Synopsis of Rule of Law. All parties have a duty to produce all discoverable evidence in a case. Courts prefer the marginal utility test is deciding who should bear the burden of the costs of production. The more relevant the material, the more likely the requesting party will not have to pay for that production.

 

Facts. McPeek is an employee of the Department of Justice (DOJ). Once he was given a promotion to the assistant director of a bureau under the department of Justice, he claims his boss, the then-director, had sexually harassed him for two years. McPeek filed a formal complaint and a settlement was reached. It required confidentially and McPeek’s transfer to another department. In this case McPeek, states that the agreement was not held confidential and that he received retaliatory actions against him in his new position. During discovery McPeek requested that back up computer files being offered. The Defendants argue this will be too costly to produce. This is because there is no system wide back up system. Each building has storage for files but it is to prevent damage for a system crash, not to preserve or archive these materials. There is no exact way to predict what will be found and what will be, as all emails of any particular employee are not all kept in these back up files. Also to make these files readable they will have to be restored which is where the cost comes from. To date the DOJ has refused to restore these backup files and runs the risk the judge will issue a jury instruction discussing there lack of cooperation.

 

 

Issue. Whether the defendant should be required to produce evidence that it will be costly to procure for the possibility of evidence.  

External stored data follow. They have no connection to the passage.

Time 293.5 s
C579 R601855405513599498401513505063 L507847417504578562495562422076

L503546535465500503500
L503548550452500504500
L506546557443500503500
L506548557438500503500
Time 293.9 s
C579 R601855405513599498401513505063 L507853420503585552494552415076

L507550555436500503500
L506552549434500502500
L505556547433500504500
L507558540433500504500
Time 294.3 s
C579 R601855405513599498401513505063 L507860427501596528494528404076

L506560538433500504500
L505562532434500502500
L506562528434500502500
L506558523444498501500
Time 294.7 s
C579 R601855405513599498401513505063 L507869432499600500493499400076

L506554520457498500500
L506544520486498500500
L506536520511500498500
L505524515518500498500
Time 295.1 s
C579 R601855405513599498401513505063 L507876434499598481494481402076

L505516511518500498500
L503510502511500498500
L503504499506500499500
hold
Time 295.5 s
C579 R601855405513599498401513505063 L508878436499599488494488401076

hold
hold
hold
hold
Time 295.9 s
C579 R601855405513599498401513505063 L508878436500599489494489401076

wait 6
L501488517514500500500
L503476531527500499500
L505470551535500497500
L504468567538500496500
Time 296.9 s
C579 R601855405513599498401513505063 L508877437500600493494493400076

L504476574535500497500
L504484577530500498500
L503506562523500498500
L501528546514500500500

Held. Yes. The court deals with several issues, first there is no requirement that all data be granted under the discovery request, second who should have to pay for that request. The court states until we know for sure what the evidence will produce the parties can not adequately argue whether the burden of production is worthless. All parties to a civil action are required to produce all discoveries that are requested unless it is protected material. In some cases one party can argue if the cost is too unduly burdensome, that the requesting party be responsible for the production of the evidence. Courts evaluate the cost of the production, the damages that are claimed and the resources available to all parties before sifting any discovery production to the requesting party under what is called the marginal utility test. The test balances how important the requested information is to the case to decide who should bear the burden. This court decided to have a test run. The Government was required to restore emails only for one employee, show how much it cost but also how much relevant evidence is produced.

Dissent.  

 

Concurrence.  

 

Discussion. The court states there are many theories. The market economic theory of document production states that if the requesting party is responsible for the costs, that party will not ask for anything more than it needs and will solve the issue. Many people feel a person will request everything in hopes of getting just what they want. The court does not find this approach fair.